LLMs Have A Lot Of Knowledge, But They Aren't Necessarily Very Intelligent: Evolutionary Biologist David Krakauer

Modern LLMs are rapidly becoming more and more capable, but they might not necessarily be getting more intelligent.

That’s the provocative argument from David Krakauer, an evolutionary biologist and President of the Santa Fe Institute, who recently challenged a fundamental assumption about how we evaluate AI systems. Speaking to an audience, Krakauer drew on the history of intelligence testing to make a distinction that has profound implications for how we think about large language models: knowledge and intelligence are not the same thing.
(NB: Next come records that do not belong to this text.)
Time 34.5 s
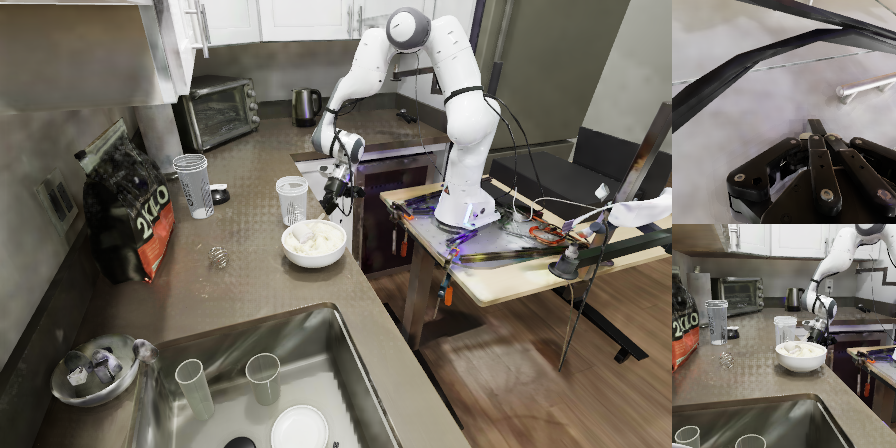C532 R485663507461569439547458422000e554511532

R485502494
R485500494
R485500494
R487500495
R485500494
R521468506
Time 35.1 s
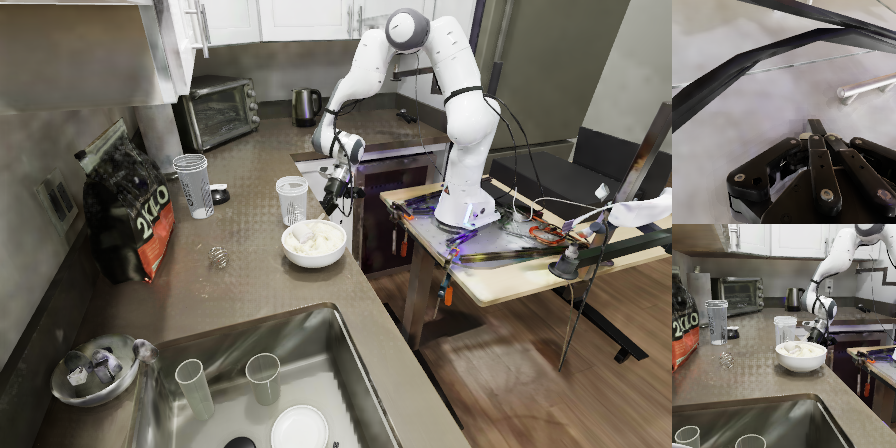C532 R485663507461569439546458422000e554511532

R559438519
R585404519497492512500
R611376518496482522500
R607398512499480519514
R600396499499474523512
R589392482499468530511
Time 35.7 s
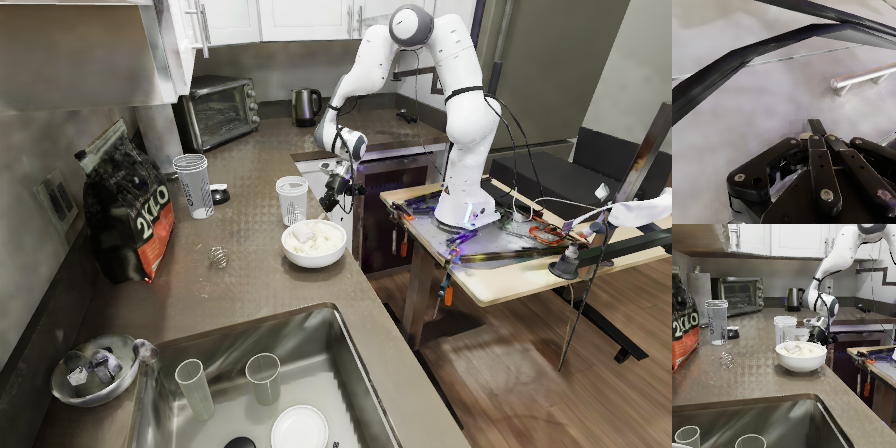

“Who’s actually studied the history of the IQ test?” Krakauer asked. “One of the things I want to say very clearly here is intelligence is not knowledge. In fact, in most of these tests, what you’re trying to do is factor out contributions from knowledge. The relationship is deep with knowledge, but it would be completely unfair to say that someone isn’t intelligent because they were ignorant of certain facts.”

He continued: “In fact, in my life when I was at school, the people who were described as intelligent were the ones who could solve problems without knowing anything. So notice what an LLM is here. An LLM is a library. It knows everything, is not intelligent. Intelligence is actually, as I think of it anyway, more with less, not more with more. We’ve always known that. Why are we so confused when it comes to LLMs?”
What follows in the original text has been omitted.